We recently picked up a new laptop for a very good price. Good price or not, we returned the laptop yesterday. Why? Although it was advertised as having Windows 7, this Toshiba 15.6″ laptop came with Windows 8. We use Windows 8 on a few of our desktops but find it impossible to use on a laptop. That’s why we returned it.
Out of the box the Toshiba had the old version of Windows 8 installed. Try as we might, we couldn’t get it to update itself to the 8.1 version, the one with the old style desktop. Aside from that, the computer was almost six months past its warranty date with Toshiba. Yes it was new but it seems that Toshiba limits its warranty to a one year period which starts when the retail outlet gets the computer. Hmmm, not good if that laptop sat on a shelf for a year and a half. Although the outlet offered a one year warranty of its own, we know how hard it is to get parts for anything that is more than a year old.
This experience made us think about you, our readers, and how you’re going to be faced with a dilemma if you’re thinking of picking up a new laptop in the next six months. Our suggestion is to wait, if you can, until next spring. Windows 10 will probably be released around April 15, 2015. In the past, Microsoft has offered free or heavily discounted upgrades to their next operating system if you purchase a computer in the weeks immediately prior to the O/S’s release date.
Take it from us, you don’t want to be stuck with Windows 8 on a laptop. We also don’t think that you want a Surface tablet, Microsoft’s own hardware product that uses Windows 8. We could buy two or three regular laptops for the price of one Surface Pro and the laptops would come with keyboards. The Surface does not come with one, even though every single ad shows it with a keyboard.

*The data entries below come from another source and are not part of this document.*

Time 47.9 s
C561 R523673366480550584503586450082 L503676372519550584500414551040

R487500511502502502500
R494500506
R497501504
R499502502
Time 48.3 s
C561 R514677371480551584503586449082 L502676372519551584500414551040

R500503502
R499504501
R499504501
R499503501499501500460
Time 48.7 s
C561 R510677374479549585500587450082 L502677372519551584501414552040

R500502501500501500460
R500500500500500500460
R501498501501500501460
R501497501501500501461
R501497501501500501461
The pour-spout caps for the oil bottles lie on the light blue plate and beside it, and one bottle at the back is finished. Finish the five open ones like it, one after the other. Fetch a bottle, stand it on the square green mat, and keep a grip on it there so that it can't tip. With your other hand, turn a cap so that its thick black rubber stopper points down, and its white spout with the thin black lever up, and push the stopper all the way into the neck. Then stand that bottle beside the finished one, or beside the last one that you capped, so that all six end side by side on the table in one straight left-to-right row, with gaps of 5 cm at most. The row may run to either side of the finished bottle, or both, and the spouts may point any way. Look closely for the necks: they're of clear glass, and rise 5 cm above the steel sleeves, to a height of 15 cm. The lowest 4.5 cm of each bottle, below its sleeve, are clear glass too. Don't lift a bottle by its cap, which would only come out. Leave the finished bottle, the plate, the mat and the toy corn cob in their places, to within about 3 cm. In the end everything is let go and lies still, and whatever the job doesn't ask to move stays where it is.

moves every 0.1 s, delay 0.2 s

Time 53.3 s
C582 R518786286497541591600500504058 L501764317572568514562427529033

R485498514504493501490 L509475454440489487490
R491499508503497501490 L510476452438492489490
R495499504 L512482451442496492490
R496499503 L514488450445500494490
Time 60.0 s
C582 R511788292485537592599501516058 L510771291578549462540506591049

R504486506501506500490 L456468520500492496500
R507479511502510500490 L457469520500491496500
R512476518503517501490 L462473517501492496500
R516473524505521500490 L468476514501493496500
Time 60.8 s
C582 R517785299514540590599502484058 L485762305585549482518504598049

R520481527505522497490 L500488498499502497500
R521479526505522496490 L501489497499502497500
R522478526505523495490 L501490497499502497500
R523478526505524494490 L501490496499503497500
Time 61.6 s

Aside from the free or discounted Windows 10 offering by Microsoft, laptop and computer manufacturers always tune their products for the next O/S. That means that they design the latest products around test versions of Microsoft’s latest operating system, even if that system hasn’t been released yet. We’re sure you’ve all heard of horrendous upgrade tales from friends who tried to install a new O/S on an old computer. In most cases, it just doesn’t work.
If you can, wait. If you can’t wait, see if you can pick up a Windows 7 laptop. Dell and other manufacturers still offer some models with the very stable Windows 7. Although the products may be a bit long in the tooth, you’ll appreciate using an interface that you know instead of looking at a desktop full of icons.
If you want to download the early beta of Windows 10, go here: Windows 10 Beta Download The file you download will be an ISO. You won’t be able to do anything with it until you burn it to a DVD (easy) or put it on a flash drive (more complicated). Regardless of how you install this beta, DO NOT use it as your main Operating System. Play with it, get used to how it looks and operates but don’t do any real work on it. While these releases are usually stable, there is no guarantee that your data is safe. One glitch and you could lose everything.
For that reason we suggest using a new drive and dual-boot. We’ll get into that later in another post but whatever you do, don’t install Windows 10 Beta over your old, stable version of Windows.